On 10/27/08 10:10, James Carlson wrote:
yifan xu writes:
The VRRP project team invites you to review our current design. The document 
could
be found at:

http://www.opensolaris.org/os/project/vrrp/vrrp_design.pdf

I'll skip over most of the SMF instance discussion now happening on
[EMAIL PROTECTED], but I think that thread needs to be redirected
here, so that the networking community can comment on it.  The open
review isn't complete without it.  (You have my permission to resend
any of my messages on that topic to the list if you need.)

One high-level issue: this document appears to be mostly a functional
description of the new service and the library.  Will there be a
separate detailed design document to discuss the internal data
structures, algorithms, and any locking or lifetime issues, or is
section 7 intended to cover that as well?  (Or is it simple enough
that no formal design is needed?)

I don't think I understand VRRP groups.  The design describes in some
detail how to configure them and some of how they operate, but it
leaves out three crucial bits of information:

  a.  Why do we need them?  What problem do they solve or what
      necessary feature do they allow us to have?

  b.  What does it mean for a group to be in master or backup state?
      What things are true in each case?  An example that includes a
      simple configuration with two instances in a group and walks
      through a complete falk-over event would be very useful.

      (It appears that if one instance within a group of several fails
      over, then the "group" on multiple systems will be in state
      "Master" at the same time, because each of these systems will
      have an instance that's still in "Master" state.  Is that
      intentional?)

  c.  Do the instances within a group still behave independently?  In
      other words, if I have to fail over one interface within a
      group, does that fail-over still occur?  Or does group
      membership affect individual instance behavior in some way,
      preventing fail-over of an address when it otherwise would have
      happened?

In looking through other implementations, it seems that nobody else
has these higher-level group structures.  Perhaps more importantly,
the term "VRRP group" already has a defined meaning in the industry:
it's a set of routers managing a virtual IP address.  It's what you're
calling an "instance."  Exposing the higher-level structures to users
as "groups" sounds like something that will be confusing -- because
"group" doesn't mean here what it means everywhere else.

(I suspect that if VRRP is factored out into SMF properly, then the
existing "group" notion goes away, and it becomes just an
"optional_all" dependency for some other service that cares about VRRP
state.  Similarly, the startup/shutdown calls become redundant with
the vrrp service state.)

The VRRP group concept was devised to handle the failover of primary loadbalancer that handles multiple virtual services. Rather than designate master and backup per virtual service, the idea was to have one master for all the virtual services.
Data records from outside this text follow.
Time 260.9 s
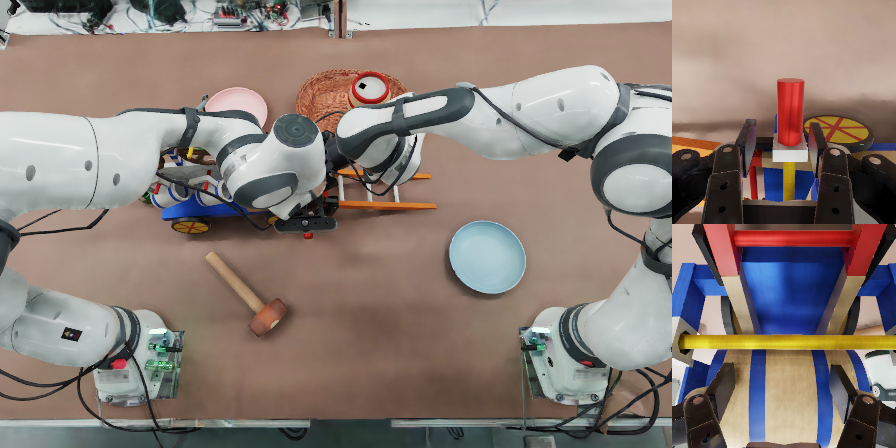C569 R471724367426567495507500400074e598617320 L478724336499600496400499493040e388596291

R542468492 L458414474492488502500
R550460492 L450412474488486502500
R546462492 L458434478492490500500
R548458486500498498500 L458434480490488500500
So one would invoke a VRRP instance per virtual service and bind all the the instances to 1 group and perform failover as a whole.The failover from primary to standby will only occur when the standby fails to hear VRRP advertisements of *all* instances in that group.
Does vrrpd itself send RA messages? If so, why? Shouldn't that be
the responsibility of in.ndpd?  (The RFC describes what behaviors are
required for the whole system, but doesn't specify which daemon needs
to take the required actions.)  Section 7.6 doesn't describe how the
required behavior will be achieved by the project.

How does the daemon interact with services that need to be protected?
If I'm using VRRP for fail-over in the host-type application scenario,
I'd expect that if the application fails or is administratively
disabled, VRRP would trigger a fail-over to the backup.  How does that
happen?  If I'm using it for the router-type scenario, then loss of
the routing daemon(s) or disabling forwarding should cause VRRP to
stop.

At a guess, it appears that vrrpd is expecting those services to call
"vrrpadm startup" when launched and then call "vrrpadm shutdown" when
they fail.  If that's correct, then where's the rest of this project?
What project actually inserts those calls into the services that can
be protected with VRRP?  Without that linkage, this daemon won't
actually do anything in a production system.

What external things should happen when VRRP changes state?  What's
the expected usage case for the registered shell scripts?  What
problem do these scripts solve?  Examples would be very helpful here.

Section 4.1: the description of the 'INITIALIZE' state appears to be
incomplete.  The fact that the RFC describes the state doesn't really
explain how to implement it; "daemon not running" could also be a
plausible representation, and nothing here explains why you'd choose
one implementation over another.

Worse, the text warns of unspecified problems in operation if all of
the instances are not started at one time, and then presents a
physically impossible solution: starting them all at once violates at
least causality.  The necessity of doing this requires some
explanation.  Are you really saying that (for example) if one system
has its power removed, then the other cannot be rebooted?  That's what
I think is implied here, and it doesn't make sense to me.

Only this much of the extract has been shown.